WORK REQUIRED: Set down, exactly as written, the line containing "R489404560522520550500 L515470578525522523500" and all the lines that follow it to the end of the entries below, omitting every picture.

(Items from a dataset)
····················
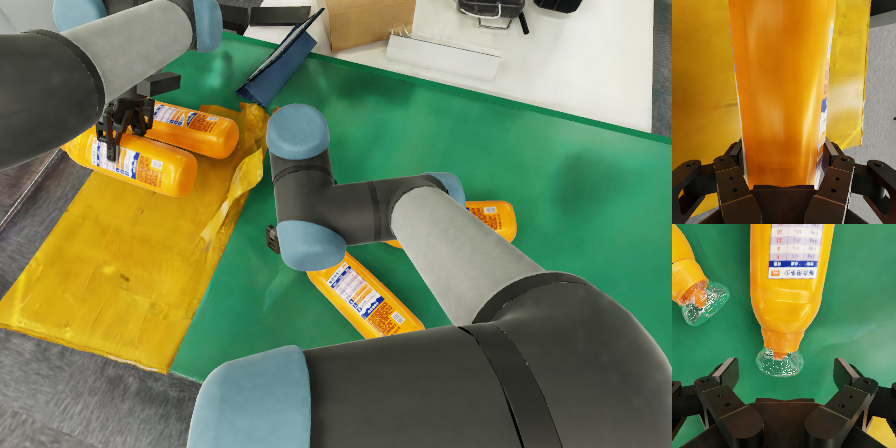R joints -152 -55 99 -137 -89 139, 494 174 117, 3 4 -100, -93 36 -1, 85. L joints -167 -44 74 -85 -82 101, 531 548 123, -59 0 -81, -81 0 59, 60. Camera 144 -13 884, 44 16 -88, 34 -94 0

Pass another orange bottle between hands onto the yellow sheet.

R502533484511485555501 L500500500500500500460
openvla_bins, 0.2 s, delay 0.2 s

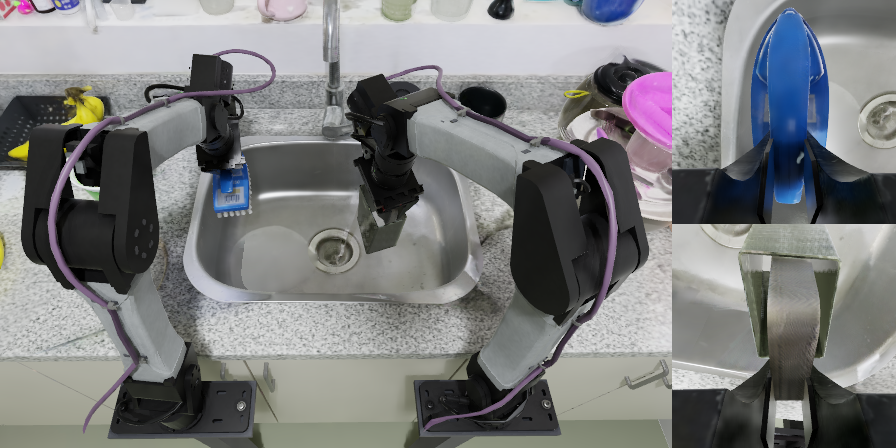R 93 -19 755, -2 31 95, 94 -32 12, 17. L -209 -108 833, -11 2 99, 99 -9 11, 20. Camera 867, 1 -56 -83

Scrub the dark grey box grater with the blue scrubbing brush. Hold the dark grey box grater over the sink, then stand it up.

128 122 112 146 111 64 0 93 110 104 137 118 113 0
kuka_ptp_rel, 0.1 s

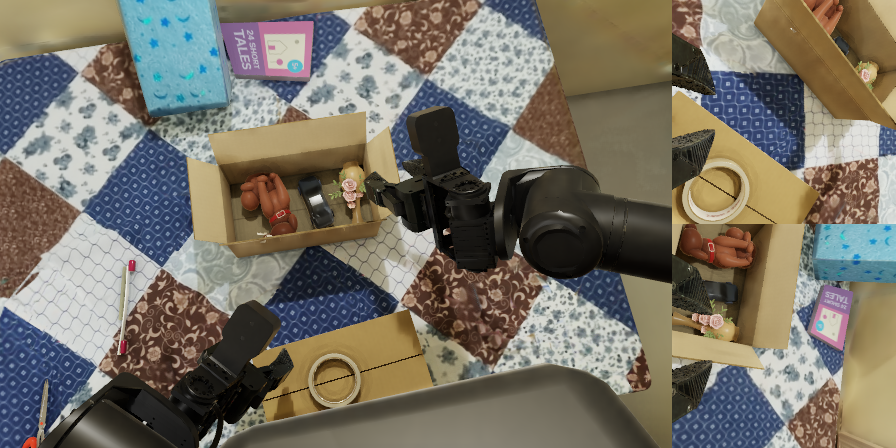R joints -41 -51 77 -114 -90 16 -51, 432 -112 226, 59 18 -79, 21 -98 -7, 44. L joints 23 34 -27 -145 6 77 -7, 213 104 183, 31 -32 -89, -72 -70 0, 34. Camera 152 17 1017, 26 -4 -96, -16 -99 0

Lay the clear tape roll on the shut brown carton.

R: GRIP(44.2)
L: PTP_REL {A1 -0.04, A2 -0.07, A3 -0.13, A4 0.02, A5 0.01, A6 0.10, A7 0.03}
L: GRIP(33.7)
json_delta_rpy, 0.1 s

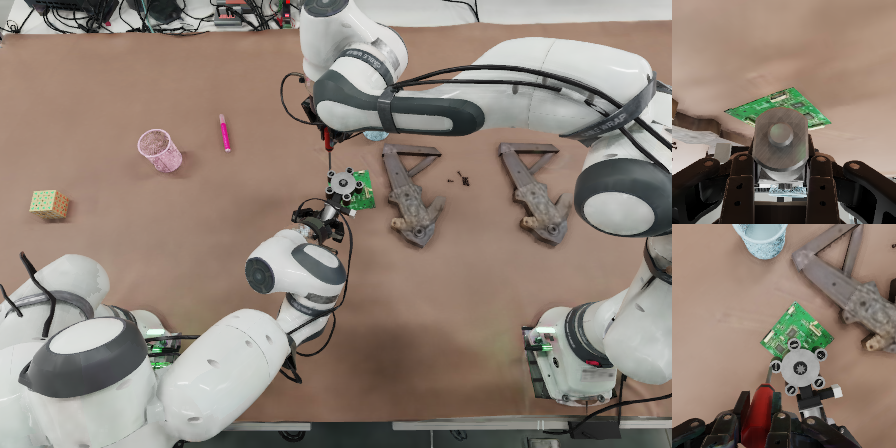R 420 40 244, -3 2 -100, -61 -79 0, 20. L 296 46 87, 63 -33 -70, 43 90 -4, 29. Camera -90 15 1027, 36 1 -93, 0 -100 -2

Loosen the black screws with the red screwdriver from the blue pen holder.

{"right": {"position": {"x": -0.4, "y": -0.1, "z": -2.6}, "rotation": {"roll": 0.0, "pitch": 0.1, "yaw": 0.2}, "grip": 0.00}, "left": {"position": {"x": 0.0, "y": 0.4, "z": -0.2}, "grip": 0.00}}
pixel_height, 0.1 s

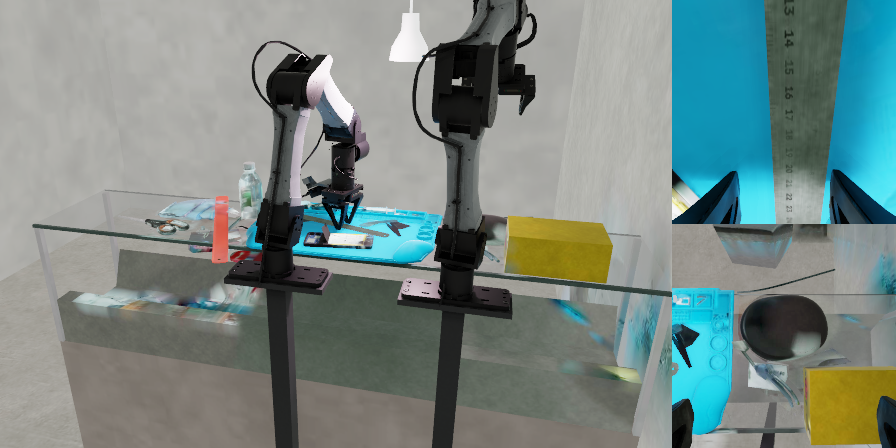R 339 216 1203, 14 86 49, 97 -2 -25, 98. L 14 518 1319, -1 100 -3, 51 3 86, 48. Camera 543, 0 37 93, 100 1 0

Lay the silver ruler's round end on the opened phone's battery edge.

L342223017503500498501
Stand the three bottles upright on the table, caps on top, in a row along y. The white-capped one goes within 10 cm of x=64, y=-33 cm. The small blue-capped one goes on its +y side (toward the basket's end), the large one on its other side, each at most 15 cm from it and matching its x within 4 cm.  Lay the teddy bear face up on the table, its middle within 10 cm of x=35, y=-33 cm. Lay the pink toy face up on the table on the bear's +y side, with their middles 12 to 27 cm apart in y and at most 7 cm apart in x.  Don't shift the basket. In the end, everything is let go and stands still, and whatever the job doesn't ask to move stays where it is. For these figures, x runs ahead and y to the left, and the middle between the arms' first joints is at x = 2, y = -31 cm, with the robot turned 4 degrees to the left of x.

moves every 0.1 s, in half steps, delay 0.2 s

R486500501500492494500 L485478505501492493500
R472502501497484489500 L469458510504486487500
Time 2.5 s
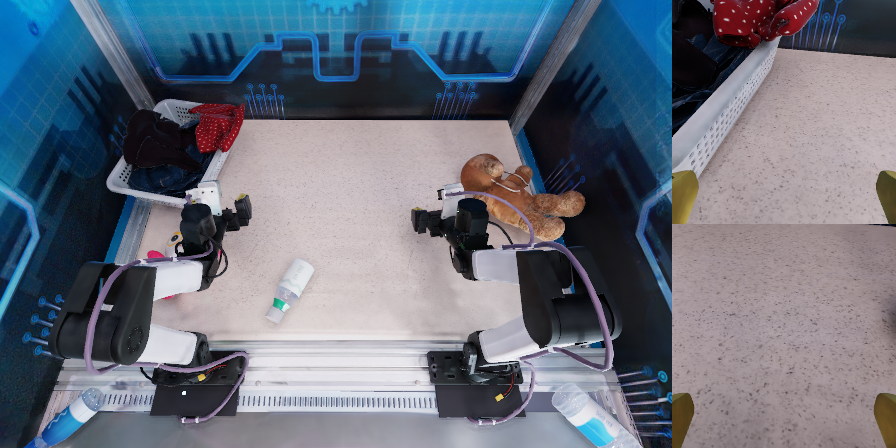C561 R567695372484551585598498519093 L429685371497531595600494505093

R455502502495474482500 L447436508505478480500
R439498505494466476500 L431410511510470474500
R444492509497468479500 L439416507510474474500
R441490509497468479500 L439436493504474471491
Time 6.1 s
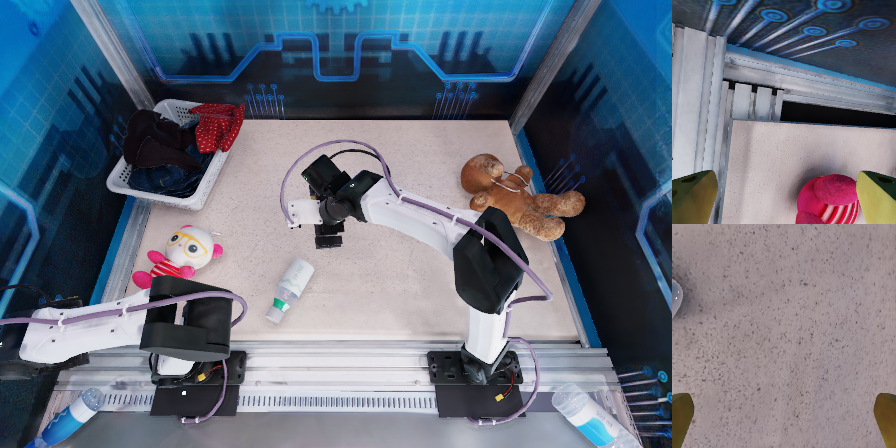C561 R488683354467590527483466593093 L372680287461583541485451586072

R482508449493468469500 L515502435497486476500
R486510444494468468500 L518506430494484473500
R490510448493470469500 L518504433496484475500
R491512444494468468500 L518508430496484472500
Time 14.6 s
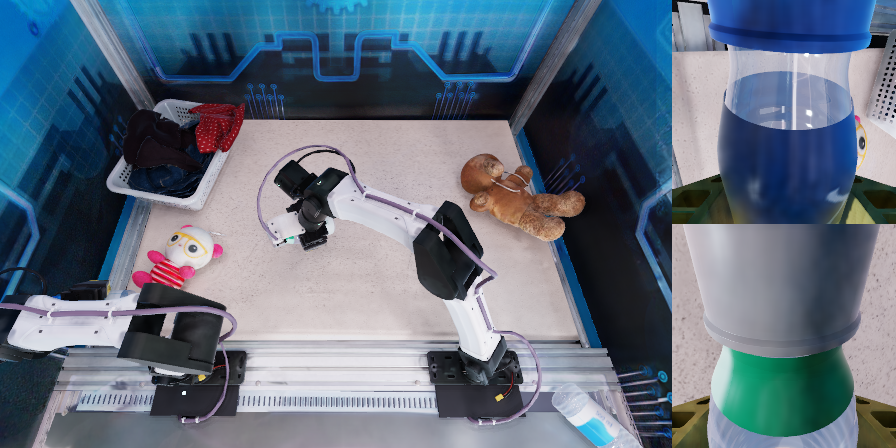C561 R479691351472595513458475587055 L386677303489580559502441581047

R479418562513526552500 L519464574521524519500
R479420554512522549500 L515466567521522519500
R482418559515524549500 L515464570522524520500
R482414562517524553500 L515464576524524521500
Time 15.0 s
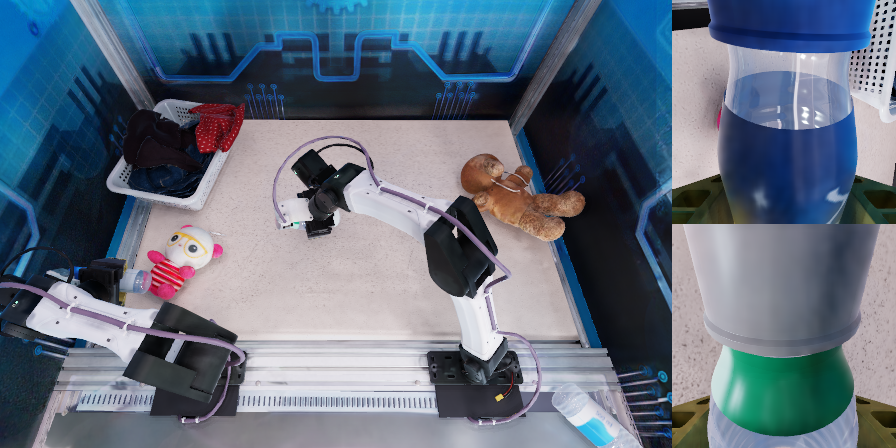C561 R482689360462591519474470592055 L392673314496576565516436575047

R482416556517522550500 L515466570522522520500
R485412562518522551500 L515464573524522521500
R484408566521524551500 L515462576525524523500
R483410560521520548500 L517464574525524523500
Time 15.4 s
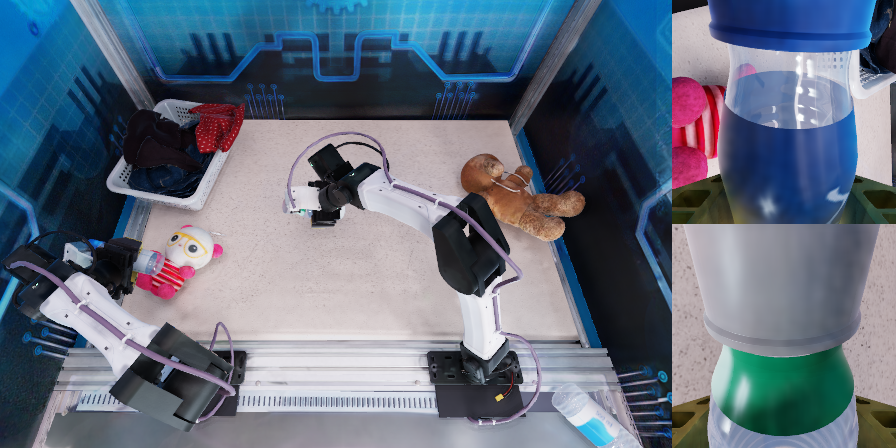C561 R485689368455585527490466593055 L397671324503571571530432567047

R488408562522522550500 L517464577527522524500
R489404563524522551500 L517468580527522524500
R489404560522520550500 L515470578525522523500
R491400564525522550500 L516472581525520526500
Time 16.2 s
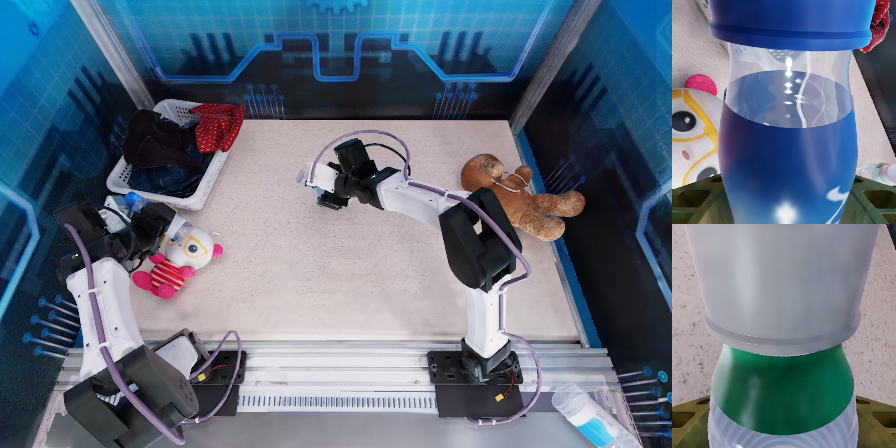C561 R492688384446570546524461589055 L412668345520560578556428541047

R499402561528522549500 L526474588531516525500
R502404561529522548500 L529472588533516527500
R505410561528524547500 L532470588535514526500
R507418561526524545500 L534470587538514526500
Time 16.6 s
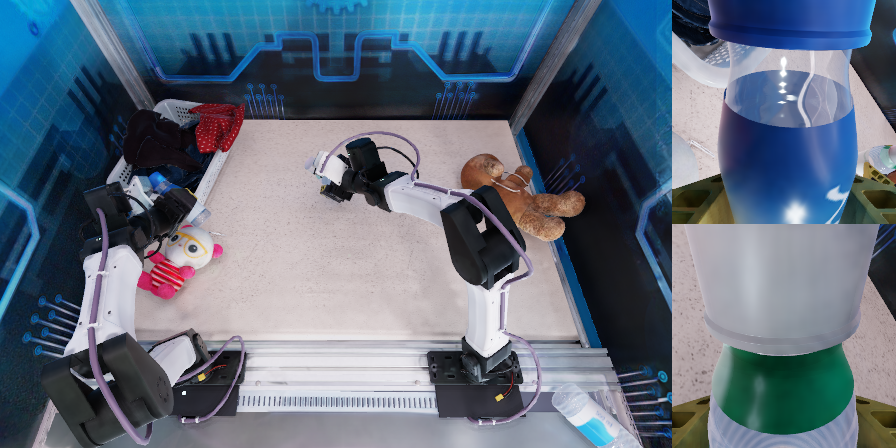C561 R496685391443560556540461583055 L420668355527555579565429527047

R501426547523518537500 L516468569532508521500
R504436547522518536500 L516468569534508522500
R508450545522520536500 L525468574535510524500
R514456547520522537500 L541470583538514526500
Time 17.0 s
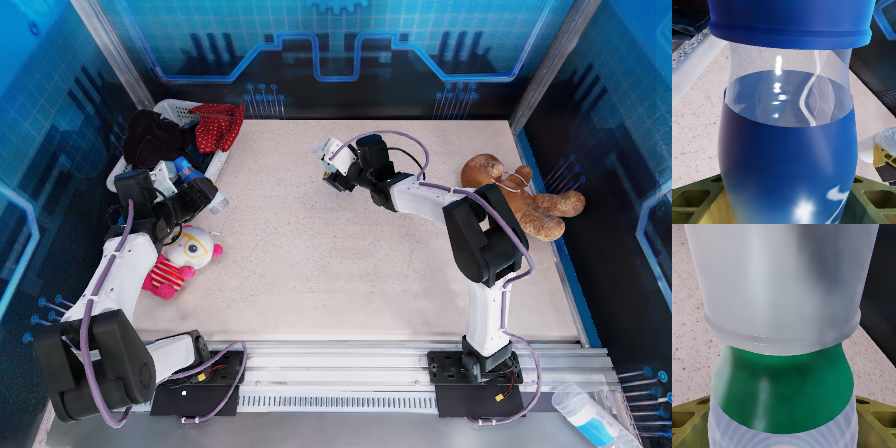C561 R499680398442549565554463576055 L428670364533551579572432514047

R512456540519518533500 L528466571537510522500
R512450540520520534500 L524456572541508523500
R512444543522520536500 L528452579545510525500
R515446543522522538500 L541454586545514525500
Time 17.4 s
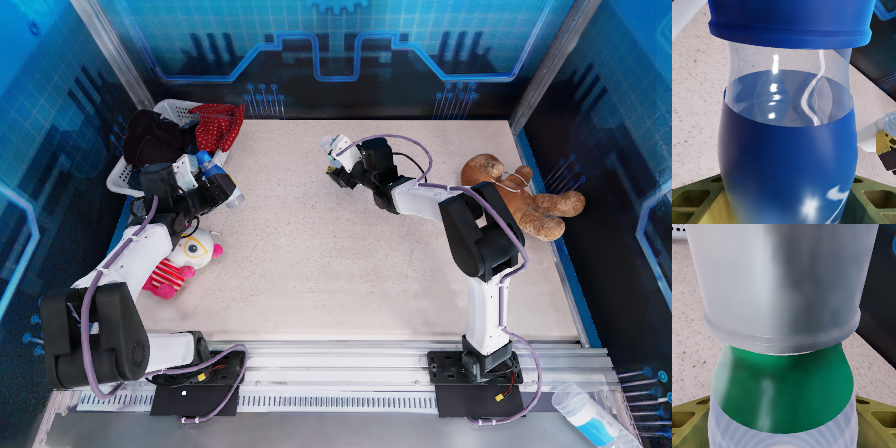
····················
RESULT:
R489404560522520550500 L515470578525522523500
R491400564525522550500 L516472581525520526500
Time 16.2 s
C561 R492688384446570546524461589055 L412668345520560578556428541047

R499402561528522549500 L526474588531516525500
R502404561529522548500 L529472588533516527500
R505410561528524547500 L532470588535514526500
R507418561526524545500 L534470587538514526500
Time 16.6 s
C561 R496685391443560556540461583055 L420668355527555579565429527047

R501426547523518537500 L516468569532508521500
R504436547522518536500 L516468569534508522500
R508450545522520536500 L525468574535510524500
R514456547520522537500 L541470583538514526500
Time 17.0 s
C561 R499680398442549565554463576055 L428670364533551579572432514047

R512456540519518533500 L528466571537510522500
R512450540520520534500 L524456572541508523500
R512444543522520536500 L528452579545510525500
R515446543522522538500 L541454586545514525500
Time 17.4 s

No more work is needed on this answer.